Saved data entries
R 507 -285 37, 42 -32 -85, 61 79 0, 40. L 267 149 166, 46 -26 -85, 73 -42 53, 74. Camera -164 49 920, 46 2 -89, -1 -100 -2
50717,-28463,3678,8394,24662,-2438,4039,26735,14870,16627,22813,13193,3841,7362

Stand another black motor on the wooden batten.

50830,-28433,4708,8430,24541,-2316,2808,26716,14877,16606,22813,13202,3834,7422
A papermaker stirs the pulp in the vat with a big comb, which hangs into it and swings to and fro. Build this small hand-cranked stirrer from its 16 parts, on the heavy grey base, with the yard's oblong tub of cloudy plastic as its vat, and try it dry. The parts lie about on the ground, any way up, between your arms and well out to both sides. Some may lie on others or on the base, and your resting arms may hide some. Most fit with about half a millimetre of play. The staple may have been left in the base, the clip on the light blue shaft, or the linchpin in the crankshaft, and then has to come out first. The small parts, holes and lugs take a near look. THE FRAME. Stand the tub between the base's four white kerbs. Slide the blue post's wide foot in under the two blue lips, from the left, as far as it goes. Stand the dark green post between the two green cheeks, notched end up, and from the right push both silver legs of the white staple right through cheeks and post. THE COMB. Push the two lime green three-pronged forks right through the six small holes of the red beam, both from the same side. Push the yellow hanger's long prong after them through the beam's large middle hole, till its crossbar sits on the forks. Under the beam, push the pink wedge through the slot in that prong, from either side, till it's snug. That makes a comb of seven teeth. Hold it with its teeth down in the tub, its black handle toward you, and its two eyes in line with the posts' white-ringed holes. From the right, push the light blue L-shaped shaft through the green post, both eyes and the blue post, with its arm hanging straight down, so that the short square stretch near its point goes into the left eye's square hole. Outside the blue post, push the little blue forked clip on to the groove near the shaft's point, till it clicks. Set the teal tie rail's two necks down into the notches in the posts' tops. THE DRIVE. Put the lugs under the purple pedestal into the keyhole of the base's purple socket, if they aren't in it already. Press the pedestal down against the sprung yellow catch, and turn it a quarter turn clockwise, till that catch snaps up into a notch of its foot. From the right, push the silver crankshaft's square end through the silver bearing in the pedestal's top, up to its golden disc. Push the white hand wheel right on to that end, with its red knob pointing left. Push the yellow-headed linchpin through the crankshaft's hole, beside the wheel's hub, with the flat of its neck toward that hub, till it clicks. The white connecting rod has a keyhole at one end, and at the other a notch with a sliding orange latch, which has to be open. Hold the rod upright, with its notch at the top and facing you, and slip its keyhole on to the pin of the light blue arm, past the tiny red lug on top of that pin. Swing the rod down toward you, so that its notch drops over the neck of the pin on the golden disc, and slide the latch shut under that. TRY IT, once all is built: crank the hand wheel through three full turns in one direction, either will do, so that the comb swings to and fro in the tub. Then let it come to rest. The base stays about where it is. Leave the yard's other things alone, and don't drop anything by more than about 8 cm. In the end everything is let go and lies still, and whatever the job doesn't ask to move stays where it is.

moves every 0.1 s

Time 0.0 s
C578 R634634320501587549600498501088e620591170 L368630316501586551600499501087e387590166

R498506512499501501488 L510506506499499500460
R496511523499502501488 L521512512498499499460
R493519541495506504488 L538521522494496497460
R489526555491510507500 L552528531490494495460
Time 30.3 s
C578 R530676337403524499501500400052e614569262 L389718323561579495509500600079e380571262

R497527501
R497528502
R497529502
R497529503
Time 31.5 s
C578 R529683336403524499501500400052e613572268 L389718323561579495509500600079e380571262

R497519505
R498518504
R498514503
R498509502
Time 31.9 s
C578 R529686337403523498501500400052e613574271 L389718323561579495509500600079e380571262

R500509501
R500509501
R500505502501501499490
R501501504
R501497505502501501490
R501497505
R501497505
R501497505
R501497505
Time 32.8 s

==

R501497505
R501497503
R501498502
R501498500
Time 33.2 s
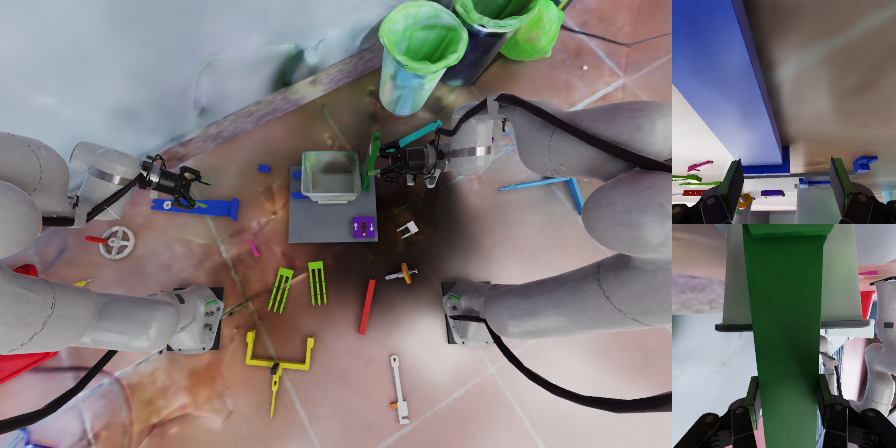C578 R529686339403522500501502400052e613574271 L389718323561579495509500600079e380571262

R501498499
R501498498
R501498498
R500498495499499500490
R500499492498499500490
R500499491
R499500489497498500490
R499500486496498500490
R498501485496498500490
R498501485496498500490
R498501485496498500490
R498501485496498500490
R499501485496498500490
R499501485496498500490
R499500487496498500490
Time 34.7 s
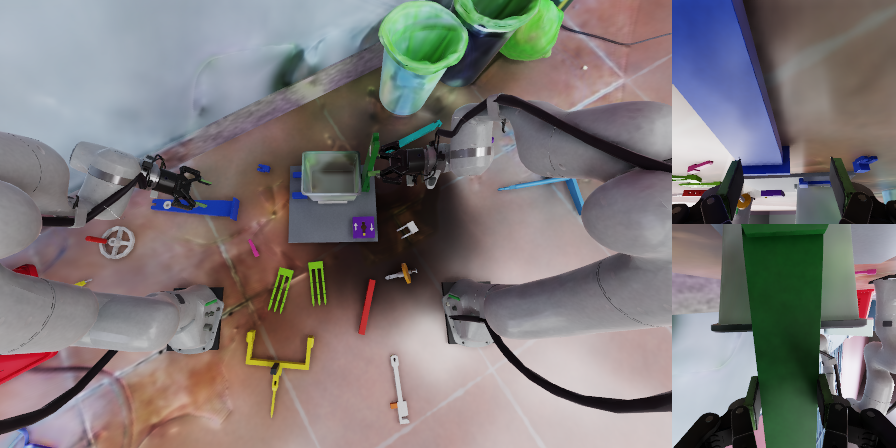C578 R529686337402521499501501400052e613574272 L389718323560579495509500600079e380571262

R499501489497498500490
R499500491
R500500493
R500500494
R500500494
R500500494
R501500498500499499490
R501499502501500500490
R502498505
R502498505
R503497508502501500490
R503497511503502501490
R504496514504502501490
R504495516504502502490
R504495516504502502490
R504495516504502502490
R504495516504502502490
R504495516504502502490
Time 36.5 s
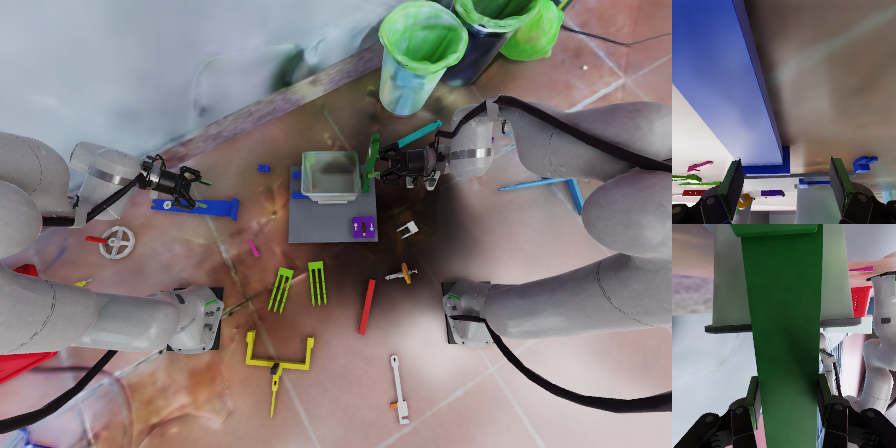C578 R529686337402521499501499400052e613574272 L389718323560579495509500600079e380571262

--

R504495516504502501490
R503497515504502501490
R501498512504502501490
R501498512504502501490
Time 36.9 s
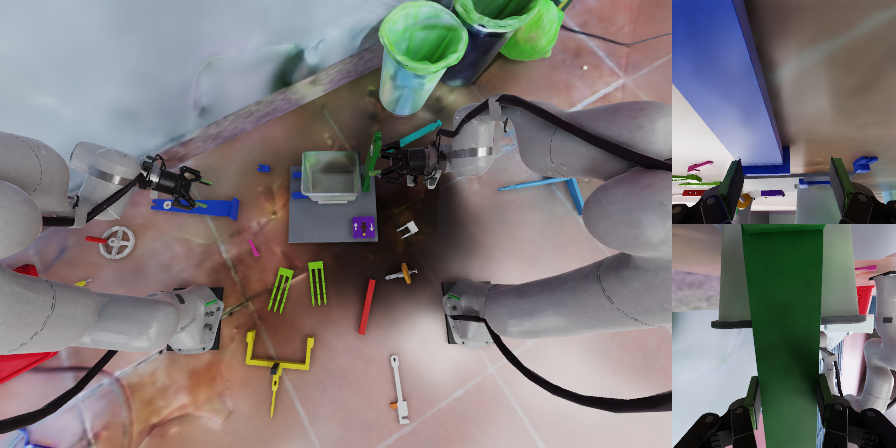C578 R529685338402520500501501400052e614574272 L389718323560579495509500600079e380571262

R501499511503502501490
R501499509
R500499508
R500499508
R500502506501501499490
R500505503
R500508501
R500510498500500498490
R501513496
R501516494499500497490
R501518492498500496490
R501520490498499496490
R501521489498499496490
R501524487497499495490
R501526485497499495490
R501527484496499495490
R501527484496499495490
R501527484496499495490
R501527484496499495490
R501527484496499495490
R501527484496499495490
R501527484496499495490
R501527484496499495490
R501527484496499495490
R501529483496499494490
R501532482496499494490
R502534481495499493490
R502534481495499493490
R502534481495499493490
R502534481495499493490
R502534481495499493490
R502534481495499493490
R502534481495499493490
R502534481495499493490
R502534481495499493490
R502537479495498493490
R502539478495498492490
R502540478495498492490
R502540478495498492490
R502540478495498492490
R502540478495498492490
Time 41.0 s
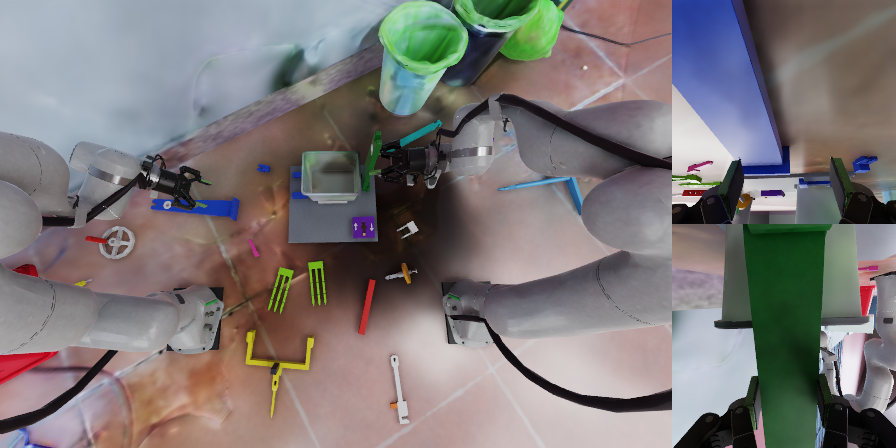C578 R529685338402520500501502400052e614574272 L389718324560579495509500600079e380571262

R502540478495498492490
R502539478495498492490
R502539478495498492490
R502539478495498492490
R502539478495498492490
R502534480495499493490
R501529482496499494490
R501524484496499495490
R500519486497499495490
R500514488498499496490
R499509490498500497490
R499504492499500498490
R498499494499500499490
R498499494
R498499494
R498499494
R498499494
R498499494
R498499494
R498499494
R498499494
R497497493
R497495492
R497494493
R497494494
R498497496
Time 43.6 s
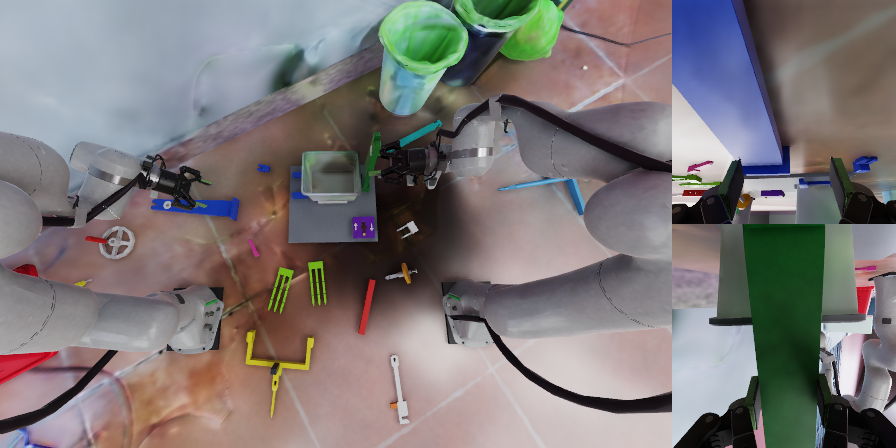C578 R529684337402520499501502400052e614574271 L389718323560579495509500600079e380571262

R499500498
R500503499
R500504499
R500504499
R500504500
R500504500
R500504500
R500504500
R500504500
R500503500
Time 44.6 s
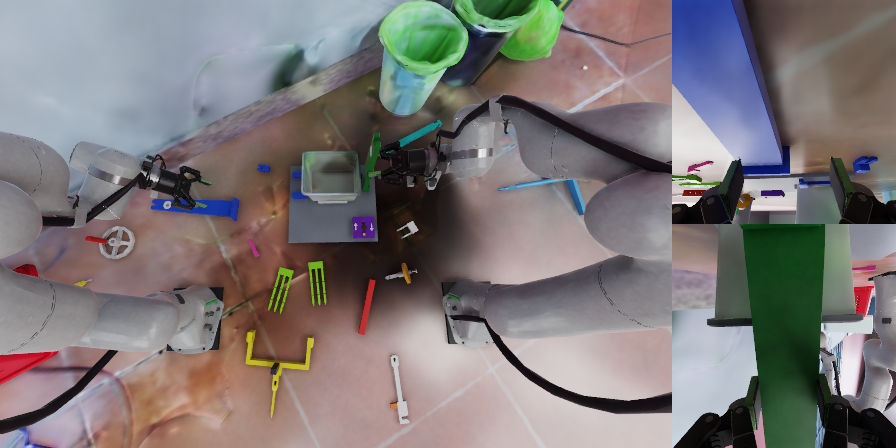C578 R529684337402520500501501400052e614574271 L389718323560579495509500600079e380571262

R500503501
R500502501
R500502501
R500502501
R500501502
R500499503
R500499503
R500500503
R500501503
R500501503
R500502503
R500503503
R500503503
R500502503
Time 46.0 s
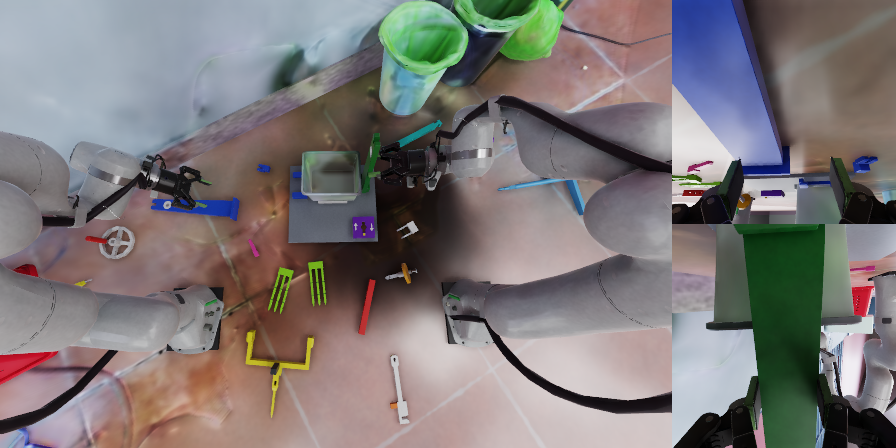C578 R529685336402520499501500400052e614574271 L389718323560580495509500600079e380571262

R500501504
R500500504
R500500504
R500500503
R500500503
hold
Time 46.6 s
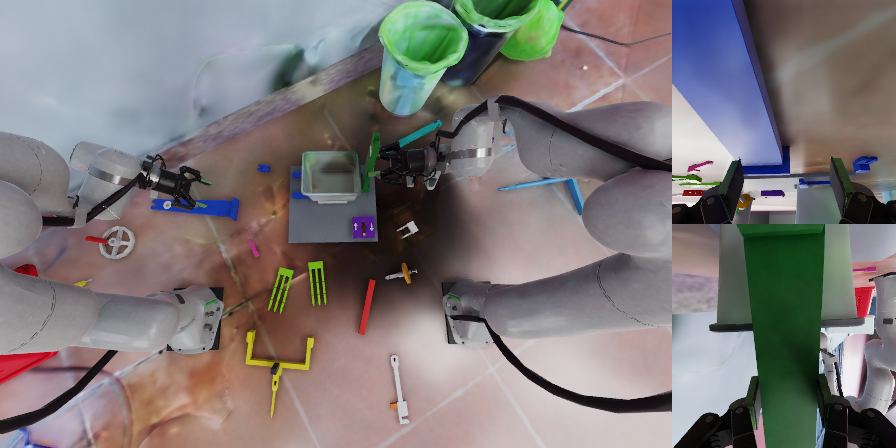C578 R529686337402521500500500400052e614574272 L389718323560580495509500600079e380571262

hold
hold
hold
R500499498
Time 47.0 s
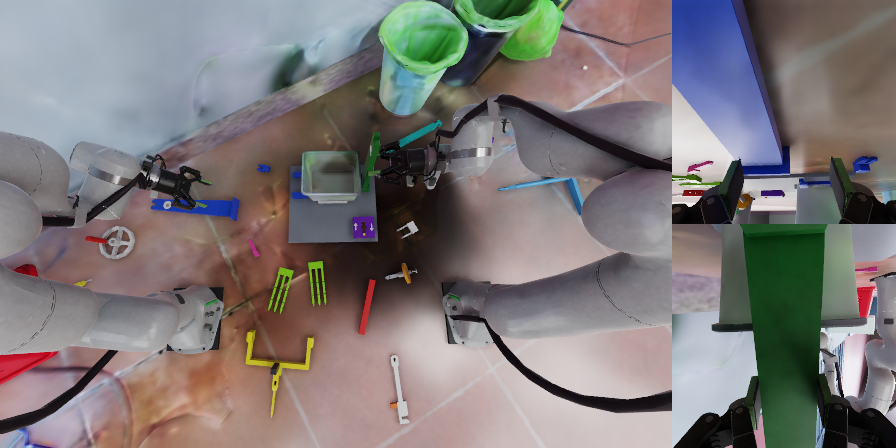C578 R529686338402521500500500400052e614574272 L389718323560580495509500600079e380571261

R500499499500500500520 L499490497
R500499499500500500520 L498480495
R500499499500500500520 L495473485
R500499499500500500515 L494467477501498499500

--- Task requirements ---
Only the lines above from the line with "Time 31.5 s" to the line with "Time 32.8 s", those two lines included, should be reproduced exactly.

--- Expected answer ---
Time 31.5 s
C578 R529683336403524499501500400052e613572268 L389718323561579495509500600079e380571262

R497519505
R498518504
R498514503
R498509502
Time 31.9 s
C578 R529686337403523498501500400052e613574271 L389718323561579495509500600079e380571262

R500509501
R500509501
R500505502501501499490
R501501504
R501497505502501501490
R501497505
R501497505
R501497505
R501497505
Time 32.8 s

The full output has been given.